Let's put Balotelli's passing into perspective. American star midfielder Michael Bradley completed just six of 12 passes in the attacking third in the United States' unlikely 2-1 win over Ghana. Bradley was just 15-for-22 overall on passes forward. Never mind the other facets of Bradley's frustrating game -- his 1-for-3 tackling, plus a late clock-related error in which he made an aggressive, errant pass instead of killing up to another 30 seconds as time expired -- and simply focus on the fact that Balotelli was a better passer against England than Bradley was against Ghana.

Bradley will almost certainly bounce back, of course. He's too good not to. But with Ghana marking him closely and controlling the flow of the game with its own dominant midfield, he was handcuffed and frustrated. And when Bradley is not playing at his best, the U.S. is basically the same ugly-but-reasonably-effective team it always has been. Bradley holds the key to Klinsmann Ball. That the U.S. beat a good team without him says good things about the team's prospects moving forward if he does indeed bounce back.


Uruguay committed 20 fouls in its 3-1 loss to Costa Rica. That isn't an inordinate amount -- Costa Rica committed 18 of its own. But Costa Rica was also the more physical team, attempting 25 tackles to 20, and despite fewer attempts, Los Charrúas committed more fouls and drew four cards (three yellow, one red) to Costa Rica's none. Uruguay has all of the offensive talent in the world but simply couldn't cope with Costa Rica's physical play. Striker Joel Campbell was too much; he got off four shots and completed 21 of 24 passes. Uruguay led, 1-0, until the Ticos scored twice in four minutes early in the second half, and when Uruguay got desperate, things got ugly.


Thomas Müller is 24 years old. He has already scored eight goals in eight World Cup matches. Depending on Germany's level of success in the coming years -- and it probably goes without saying that the Germans will probably continue to be tournament favorites each time around -- he could have another 15-20 World Cup matches in him, more if he ages like Miroslav Klose, who still has a spot on the German team at 36.

So it probably goes without saying that Ronaldo isn't going to be the World Cup's leading career goal scorer (at 15) for more than about another eight years. (Hell, Klose's at 14, so Ronaldo might not have the record a month from now.)
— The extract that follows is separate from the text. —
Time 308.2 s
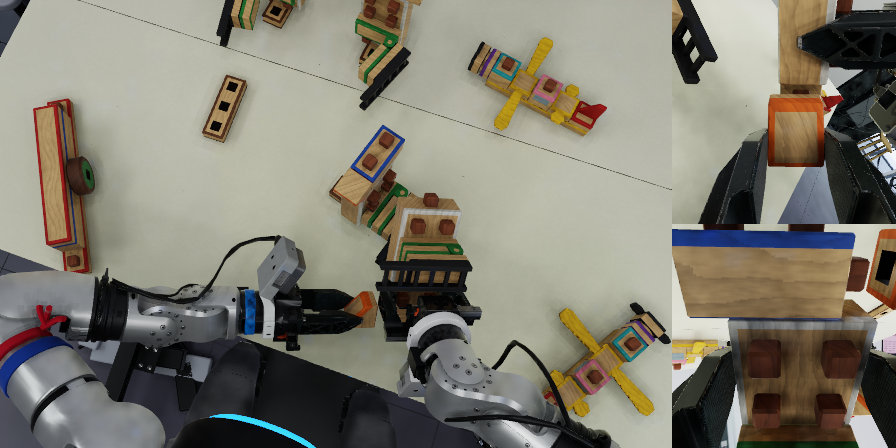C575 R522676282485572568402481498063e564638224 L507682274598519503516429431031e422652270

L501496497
Müller scored three goals in Germany's 4-0 pantsing of Portugal. They probably won't be the last goals he scores in Brazil.


Didier Drogba is 36 years old. Like Klose, he's been relegated to a reserve role for his national team. But unlike Klose, he was called upon to lead a rally. With Ivory Coast trailing Japan 1-0, Drogba replaced Die Serey at the 62-minute mark. Five minutes later, the Elephants had a 2-1 lead.

We can talk about how Drogba's presence stretched out Japan's defense and opened up room for scoring headers from Wilfried Bony and Gervinho. There would be more than a little bit of truth in doing so. But it doesn't really matter whether that analysis is completely true or only a little bit true. Even numbers nerds have a spot in their heart for symbolism and sentimentality, and when Didier Drogba, probably the only World Cup participant to have headed off a civil war, is on the field, nothing else matters. All stories run through him, especially when they're successful ones.


Fabio Capello is 68 years old. Granted, the head coach of the Russian national team (and former head of England) could pass for 55, but it probably goes without saying that World Cup goalkeeping has taken a few years off of his life overall.

Note: a lot of numbers for this piece came from the wonderful FourFourTwo Statszone.